Tuesday, September 25, 2018

Valentine's Day recipes to cook up for your sweetheart at home

Ah, the day of love. What to do when it falls on a Tuesday, the least romantic day of the week? Get in the kitchen.

Say you went out for small plates this past weekend, or are headed to your favorite restaurant on Saturday. That makes Tuesday the perfect night to stay home, get cozy, and cook up something delicious. I'll let you decide how to tackle the meal. Maybe one person cooks while the other cleans.

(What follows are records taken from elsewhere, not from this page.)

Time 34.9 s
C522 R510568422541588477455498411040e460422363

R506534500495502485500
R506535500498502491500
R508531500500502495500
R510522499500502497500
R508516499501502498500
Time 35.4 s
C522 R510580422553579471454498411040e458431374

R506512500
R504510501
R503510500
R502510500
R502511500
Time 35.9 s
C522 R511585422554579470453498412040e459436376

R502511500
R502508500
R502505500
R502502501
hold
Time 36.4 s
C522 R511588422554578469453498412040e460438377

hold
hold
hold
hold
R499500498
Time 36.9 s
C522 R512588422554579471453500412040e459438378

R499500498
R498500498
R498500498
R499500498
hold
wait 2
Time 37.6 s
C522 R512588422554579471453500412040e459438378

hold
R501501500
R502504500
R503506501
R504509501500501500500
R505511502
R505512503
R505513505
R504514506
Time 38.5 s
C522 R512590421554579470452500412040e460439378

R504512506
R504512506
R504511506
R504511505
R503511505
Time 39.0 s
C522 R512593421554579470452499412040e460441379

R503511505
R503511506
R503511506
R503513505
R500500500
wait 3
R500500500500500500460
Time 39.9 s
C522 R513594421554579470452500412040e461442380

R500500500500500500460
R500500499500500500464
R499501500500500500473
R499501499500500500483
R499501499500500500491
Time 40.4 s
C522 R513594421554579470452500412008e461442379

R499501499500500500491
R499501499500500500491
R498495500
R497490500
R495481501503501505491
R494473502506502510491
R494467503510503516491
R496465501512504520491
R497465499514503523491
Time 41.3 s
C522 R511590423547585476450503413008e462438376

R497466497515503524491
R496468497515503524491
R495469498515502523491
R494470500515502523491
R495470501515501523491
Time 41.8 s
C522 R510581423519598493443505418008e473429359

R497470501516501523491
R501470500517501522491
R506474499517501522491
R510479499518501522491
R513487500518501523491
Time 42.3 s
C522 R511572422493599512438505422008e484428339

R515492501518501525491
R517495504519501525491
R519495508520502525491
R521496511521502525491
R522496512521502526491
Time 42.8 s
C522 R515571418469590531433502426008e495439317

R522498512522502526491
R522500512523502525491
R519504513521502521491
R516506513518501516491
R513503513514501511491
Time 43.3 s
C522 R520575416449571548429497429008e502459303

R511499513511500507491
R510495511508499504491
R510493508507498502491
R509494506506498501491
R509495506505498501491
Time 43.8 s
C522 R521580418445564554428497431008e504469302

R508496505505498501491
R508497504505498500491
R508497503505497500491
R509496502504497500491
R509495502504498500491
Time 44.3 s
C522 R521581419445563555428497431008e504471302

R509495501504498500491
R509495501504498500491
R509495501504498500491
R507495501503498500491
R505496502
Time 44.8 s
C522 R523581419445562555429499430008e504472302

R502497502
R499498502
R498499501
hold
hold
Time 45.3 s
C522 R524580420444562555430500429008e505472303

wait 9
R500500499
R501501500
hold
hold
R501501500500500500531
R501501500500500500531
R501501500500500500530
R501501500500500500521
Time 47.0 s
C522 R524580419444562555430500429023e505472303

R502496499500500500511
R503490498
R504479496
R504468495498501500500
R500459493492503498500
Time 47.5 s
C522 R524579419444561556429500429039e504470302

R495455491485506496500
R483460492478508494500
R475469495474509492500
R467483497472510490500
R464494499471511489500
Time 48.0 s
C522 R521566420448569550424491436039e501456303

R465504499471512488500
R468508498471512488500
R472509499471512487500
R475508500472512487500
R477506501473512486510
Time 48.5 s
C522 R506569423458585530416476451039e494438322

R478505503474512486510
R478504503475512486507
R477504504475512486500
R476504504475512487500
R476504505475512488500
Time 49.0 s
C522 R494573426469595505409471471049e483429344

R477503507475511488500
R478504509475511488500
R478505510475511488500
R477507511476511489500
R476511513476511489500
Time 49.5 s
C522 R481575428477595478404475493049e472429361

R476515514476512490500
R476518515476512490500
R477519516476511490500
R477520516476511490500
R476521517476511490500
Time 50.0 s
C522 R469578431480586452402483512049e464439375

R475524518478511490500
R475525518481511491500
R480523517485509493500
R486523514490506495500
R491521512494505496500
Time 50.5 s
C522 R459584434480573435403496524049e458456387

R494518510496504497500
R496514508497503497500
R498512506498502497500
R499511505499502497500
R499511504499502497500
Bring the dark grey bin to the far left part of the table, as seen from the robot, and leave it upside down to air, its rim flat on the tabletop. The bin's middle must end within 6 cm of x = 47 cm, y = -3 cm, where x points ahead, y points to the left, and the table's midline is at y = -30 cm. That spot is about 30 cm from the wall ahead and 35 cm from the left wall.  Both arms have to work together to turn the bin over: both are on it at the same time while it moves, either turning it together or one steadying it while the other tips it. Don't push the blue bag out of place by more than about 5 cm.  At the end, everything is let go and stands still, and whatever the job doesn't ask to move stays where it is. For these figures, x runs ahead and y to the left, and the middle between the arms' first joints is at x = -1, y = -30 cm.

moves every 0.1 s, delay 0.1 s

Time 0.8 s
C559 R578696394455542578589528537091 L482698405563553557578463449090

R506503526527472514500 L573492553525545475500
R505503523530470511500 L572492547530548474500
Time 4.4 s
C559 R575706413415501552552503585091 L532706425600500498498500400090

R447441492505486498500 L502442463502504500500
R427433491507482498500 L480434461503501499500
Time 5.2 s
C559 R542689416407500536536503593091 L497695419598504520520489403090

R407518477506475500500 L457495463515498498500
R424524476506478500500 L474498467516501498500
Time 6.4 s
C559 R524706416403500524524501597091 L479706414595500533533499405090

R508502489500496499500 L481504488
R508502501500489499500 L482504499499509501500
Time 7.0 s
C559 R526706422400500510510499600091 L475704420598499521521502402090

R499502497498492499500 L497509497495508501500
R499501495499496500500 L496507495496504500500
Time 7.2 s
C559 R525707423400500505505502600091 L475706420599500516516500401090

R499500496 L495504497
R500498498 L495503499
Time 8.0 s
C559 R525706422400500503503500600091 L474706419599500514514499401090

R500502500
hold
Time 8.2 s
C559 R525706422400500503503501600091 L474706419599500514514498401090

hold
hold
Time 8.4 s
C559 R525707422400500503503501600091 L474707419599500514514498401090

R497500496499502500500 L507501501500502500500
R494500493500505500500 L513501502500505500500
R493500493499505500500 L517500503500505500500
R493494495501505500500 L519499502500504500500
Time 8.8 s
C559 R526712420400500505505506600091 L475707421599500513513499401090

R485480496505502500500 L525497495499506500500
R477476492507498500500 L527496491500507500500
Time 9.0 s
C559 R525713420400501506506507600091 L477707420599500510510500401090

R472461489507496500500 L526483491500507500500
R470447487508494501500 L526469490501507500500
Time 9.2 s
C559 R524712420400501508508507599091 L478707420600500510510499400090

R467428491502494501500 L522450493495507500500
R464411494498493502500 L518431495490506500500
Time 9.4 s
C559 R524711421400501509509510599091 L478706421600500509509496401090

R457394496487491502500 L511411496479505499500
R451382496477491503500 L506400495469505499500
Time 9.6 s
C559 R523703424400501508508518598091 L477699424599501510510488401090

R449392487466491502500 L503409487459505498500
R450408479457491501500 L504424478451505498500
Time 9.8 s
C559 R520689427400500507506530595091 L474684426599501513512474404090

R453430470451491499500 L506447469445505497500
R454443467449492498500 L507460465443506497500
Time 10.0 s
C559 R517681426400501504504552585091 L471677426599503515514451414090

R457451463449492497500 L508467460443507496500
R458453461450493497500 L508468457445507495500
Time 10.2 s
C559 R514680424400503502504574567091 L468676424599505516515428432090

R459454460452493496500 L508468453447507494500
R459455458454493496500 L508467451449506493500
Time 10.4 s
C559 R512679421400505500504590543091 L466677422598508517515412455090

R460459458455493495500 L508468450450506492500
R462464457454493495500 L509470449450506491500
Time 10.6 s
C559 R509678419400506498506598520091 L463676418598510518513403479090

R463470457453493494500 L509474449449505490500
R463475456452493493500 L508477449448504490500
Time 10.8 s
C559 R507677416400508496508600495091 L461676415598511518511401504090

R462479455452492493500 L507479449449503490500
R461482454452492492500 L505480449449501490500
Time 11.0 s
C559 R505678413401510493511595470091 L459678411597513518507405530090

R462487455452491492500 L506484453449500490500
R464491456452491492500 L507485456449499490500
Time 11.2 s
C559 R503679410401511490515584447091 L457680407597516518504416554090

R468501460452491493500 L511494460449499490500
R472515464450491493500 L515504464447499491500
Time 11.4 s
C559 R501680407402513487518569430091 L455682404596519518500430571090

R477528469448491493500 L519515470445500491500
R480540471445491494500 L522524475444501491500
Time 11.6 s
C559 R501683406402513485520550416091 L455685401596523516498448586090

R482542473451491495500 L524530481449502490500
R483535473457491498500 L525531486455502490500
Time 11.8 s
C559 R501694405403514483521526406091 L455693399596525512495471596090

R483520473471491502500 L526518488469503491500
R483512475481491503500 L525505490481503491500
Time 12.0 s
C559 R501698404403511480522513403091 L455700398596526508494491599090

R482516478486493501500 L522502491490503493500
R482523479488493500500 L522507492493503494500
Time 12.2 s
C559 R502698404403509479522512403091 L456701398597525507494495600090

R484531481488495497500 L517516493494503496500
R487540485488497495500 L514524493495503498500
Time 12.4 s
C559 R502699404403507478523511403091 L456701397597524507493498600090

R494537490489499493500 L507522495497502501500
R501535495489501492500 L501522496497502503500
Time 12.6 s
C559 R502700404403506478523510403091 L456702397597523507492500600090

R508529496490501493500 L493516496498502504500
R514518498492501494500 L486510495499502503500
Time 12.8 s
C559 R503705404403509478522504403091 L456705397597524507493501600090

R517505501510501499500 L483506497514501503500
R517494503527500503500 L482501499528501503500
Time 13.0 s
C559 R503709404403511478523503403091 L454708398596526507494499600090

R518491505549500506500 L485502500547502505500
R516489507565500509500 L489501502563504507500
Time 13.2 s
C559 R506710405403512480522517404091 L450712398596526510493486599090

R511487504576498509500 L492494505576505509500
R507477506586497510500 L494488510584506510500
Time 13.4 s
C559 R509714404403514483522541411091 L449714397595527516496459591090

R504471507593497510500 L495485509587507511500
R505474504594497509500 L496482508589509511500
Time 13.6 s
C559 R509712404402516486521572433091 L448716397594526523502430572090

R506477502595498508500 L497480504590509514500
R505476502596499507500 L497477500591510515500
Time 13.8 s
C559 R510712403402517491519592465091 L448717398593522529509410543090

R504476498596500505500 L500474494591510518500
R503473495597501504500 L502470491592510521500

Maybe one of you forgot about Valentine's Day altogether, and this is your grand please-don't-be-mad gesture.

Below are a couple of recipes for a romantic dinner for two. (I'll be trying the Ricotta Gnocchi for sure.) If you're feeling extra ambitious, finish things off with two glasses of champagne and these macarons. And be sure to check out these ways to make your evening in as fun as an evening out.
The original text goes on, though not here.